Катрин успела изъять у мертвецов золотые монеты, стянуть сапоги пристойного размера и износа, но тут донесся шум и стук копыт, пришлось хватать узел с уже награбленным, обувку и удирать в тень пирамиды. Девушка, бормоча ругательства, запрыгнула на ступени и, пригибаясь, полезла повыше.
Затаившись в тени ступень-уступов, наблюдала, как пронесся отряд всадников — на этот раз с факелами — игра трепещущих теней эффектно осветила подножье, стены малых пирамид-спутников. Кто такие пронеслись, понять не удалось, да и фиг с ним — проехали и проехали. Катрин села и осмотрелась. С пустыни несло странной смесью остатков дневного жара и ночной прохладой. С другой стороны порой нагоняло дым и вонь пороха. Этакие противоречивые здесь атмосферы — просто мечта туриста.

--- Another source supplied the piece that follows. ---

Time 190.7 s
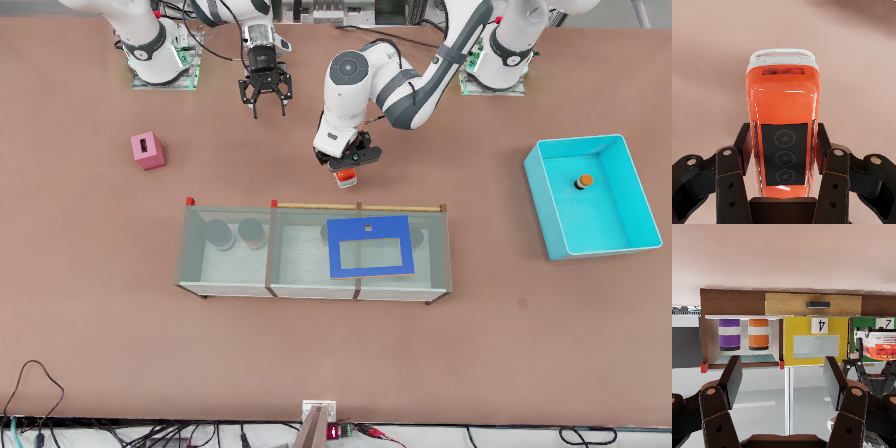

Впрочем, и без всяких шуточек алые сполохи на речной воде приковывали взгляд. На Ниле пылали суда. Казалось, их сотни — языки пламени взметнулись на десятки метров, зрелище было жутковатым, но зачаровывающим.
Из темноты донесся барабанный бой — видимо, шло полковое перестроение. Блики от горящих судов сдвигались по течению.